American baseball player (born 1960)

Robert Richard Brower (born January 10, 1960) is an American former professional baseball outfielder. He was born in Jamaica, New York. Brower attended college at Duke University on a football scholarship and was signed by the Texas Rangers in 1982. Brower played four seasons in Major League Baseball (MLB) with the Rangers (1986–1988) and the New York Yankees in 1989. He had 141 hits in 582 at bats, 17 home runs and 60 RBI. Brower attended James Madison High School in Vienna, Virginia and graduated in 1978. He lettered in football, basketball, baseball, and track during his time at Madison.

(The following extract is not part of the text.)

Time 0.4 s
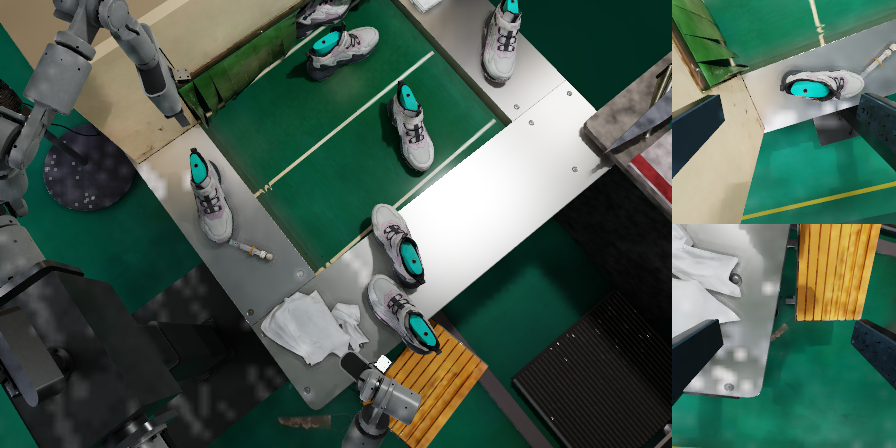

Brower played four years of college baseball and three years of college baseball for the Duke Blue Devils. He chose to attend Duke over competing scholarship offers from Virginia Tech, Cincinnati and "almost anywhere on the east coast" because Duke offered to allow him to play for its baseball team as well as its football team. He scored one rushing touchdown on 132 attempts at Duke. He led the nation in triples as a junior, at which point he quit football to focus on a professional baseball career. He was undrafted but signed with the Texas Rangers after a tryout and assigned to the Rookie League. He worked his way up through the minors and won most valuable player awards in the American Association and Dominican Professional Baseball League.

Brower was named a Vice President of the Boras Corporation in 2000.